Friday my good friend Rodrigo Chavarría died.  A pleasant day out with my wife was suddenly changed as I checked our telephone messages.  Rodrigo was dead a friend’s recorded voice told us.  My wife wept, indeed howled, with grief.  I remained silent.  Later I wept, but the feeling throughout the day, and still this morning, is one of weight and numbness.

When my father died eight years ago, we were prepared for it.  He had been slipping physically for a long time, and God in his mercy had prepared his soul for eternity.  Yes, there was that awful moment when the nurse said, “I think he is going,” and a life ended, but Rodrigo’s death is different.  He died at 55 of a heart attack.  We were not prepared.

I told my wife it felt like the numbness we experience after the shock of a car accident.  Witter Bynner’s poem “Death of a Friend” captures my sensation of going through the motions of living.

            I had not known, in friendly life attached,

That death cleaves suddenly yet leaves two legs

That both still bear their weight, two legs still matched

And walking still among the ashen dregs.

I had not known that the body bore so much,

That so bereaved it still would walk and thrive:

I had not known that, with no sense of touch,

An individual could stay alive.[1]

It may be that this numbness is a blessing, since the shock is too much for us to bear.  I am able to grasp partially Mark Twain’s reaction to receiving word of his daughter’s death.  “The intellect is stunned by the shock and but gropingly gathers the meaning of the words.  The power to realize their full import is mercifully wanting.  The mind has a dim sense of vast lost—that is all.”[2]

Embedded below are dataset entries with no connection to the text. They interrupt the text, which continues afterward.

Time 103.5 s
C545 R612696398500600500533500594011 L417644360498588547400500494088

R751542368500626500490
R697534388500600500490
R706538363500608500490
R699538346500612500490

The soul, a better word than Twain’s “mind,” is enfleshed.  Our soul’s grief affects the body, and the body in turn affects the soul.  We share with the higher animals the physical impact of grief, but our tragedy is to experience loss much more deeply and longer than theirs.  Our world has fallen apart.  Moffat describes reflections on the first shock of death as “a vision of a cosmos devoid of meaning.  It is the world that has died, not the beloved.”[3]

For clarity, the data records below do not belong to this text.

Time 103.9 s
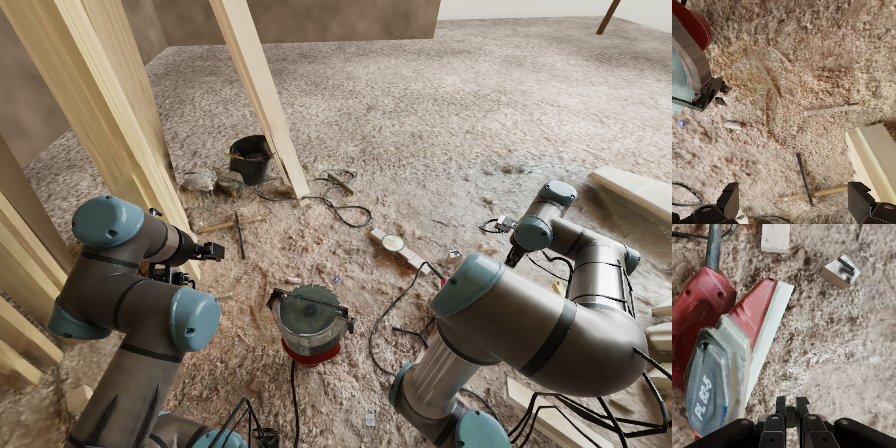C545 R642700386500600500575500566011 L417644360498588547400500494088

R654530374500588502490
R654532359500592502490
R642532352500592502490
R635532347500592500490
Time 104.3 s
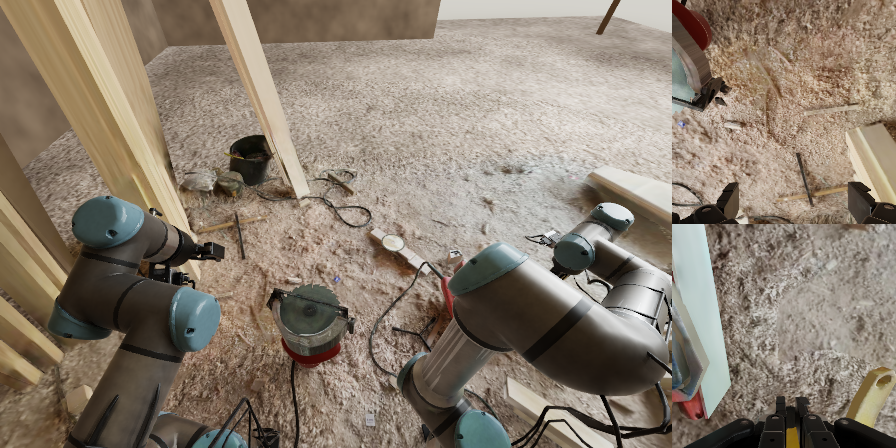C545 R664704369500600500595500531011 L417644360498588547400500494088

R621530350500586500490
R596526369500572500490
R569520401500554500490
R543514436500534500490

The death of one we love is our death too.  A life is gone to which we were united.  We are torn.  A part of us has died, and yet we live and limp through life.  In a way from which we are mercifully unaware for most of our life, we experience in the death of a friend the truth of John Donne’s “No man is an island entire of itself; … any man’s death diminishes me, because I am involved in mankind.  And therefore never send to know for whom the bell tolls; it tolls for thee.”[4]

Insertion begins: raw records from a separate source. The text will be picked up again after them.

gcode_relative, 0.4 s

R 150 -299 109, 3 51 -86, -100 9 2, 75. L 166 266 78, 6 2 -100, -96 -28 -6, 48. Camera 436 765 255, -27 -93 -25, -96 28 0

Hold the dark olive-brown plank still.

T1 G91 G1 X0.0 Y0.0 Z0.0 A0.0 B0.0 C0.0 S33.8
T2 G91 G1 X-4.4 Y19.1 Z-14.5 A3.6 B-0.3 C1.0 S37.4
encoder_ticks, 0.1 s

Our body’s continued need for food and rest seems to mock our grief.  That I can even write this post seems wrong.  How can my mind coolly analyze itself at a time like this?  Why am I no longer grieving?  Worse yet, pleasures seem to intrude on our mourning and make us feel guilty. How can I laugh rather than weep?  Do I not care enough for my friend, for his family?

To our age all of this emotion seems overdone.  “Of course, be a little sad.  Cry a bit, but don’t carry on so,” it babbles.  Yet ours is a superficial age that trivializes death, repeating mantra like false platitudes such as “death is a part of life.”  We do not feel the full depth of death’s tragedy.  We are not strong enough to weep inconsolably like Rachel did for her lost children (Jeremiah 31:15) or lament like David the death of his friend Jonathan (2 Samuel 1:17-31), and so, as T. S. Eliot’s hollow men, we don’t grieve.  We whimper.

If we allow ourselves to grieve as we should, then we rightly feel that death is not a natural part of life.  It weighs on us as something unnatural.  There is a profundity in a group of family and friends carrying the casket of a departed loved one.  Death is so heavy that we cannot bear it alone.  We need each other.  In the olden times the mourners threw dirt on the lowered casket.  As the earth covers the body of the beloved; so death weighs so heavily upon us that we can scarcely breathe.

We even need to be careful of a too automatic or immediate Christian consolation.  Yes, we do not grieve as those without hope (1 Thessalonians 4:13).  The hope of the resurrection is real, but its consolation is not complete until the day of Christ’s return.  The weight of grief is heavy, but it will be surpassed by the eternal weight of glory (2 Corinthians 3:17).  Yet the weight of eternity is far too much for we mortals to bear now.  We must be prepared for it by the weight of suffering and grief and by the grace of God.

Good-bye, Rodrigo.  We shall see you in the morning.  God, help us to live the many mornings to come.

 

[1] Witter Bynner, “Death of a Friend,” in In the Midst of Winter, ed. Mary Jane Moffat (New York: Vintage Books, 1992), p. 5.  I highly recommend Moffat’s collection of writings from the literature of mourning.

[2] From his Autobiography in Moffat, Winter, p. 6.

[3] Moffat, Winter, xxvi.

[4] Devotions on Emergent Occasions, Meditation XVII with English modernized.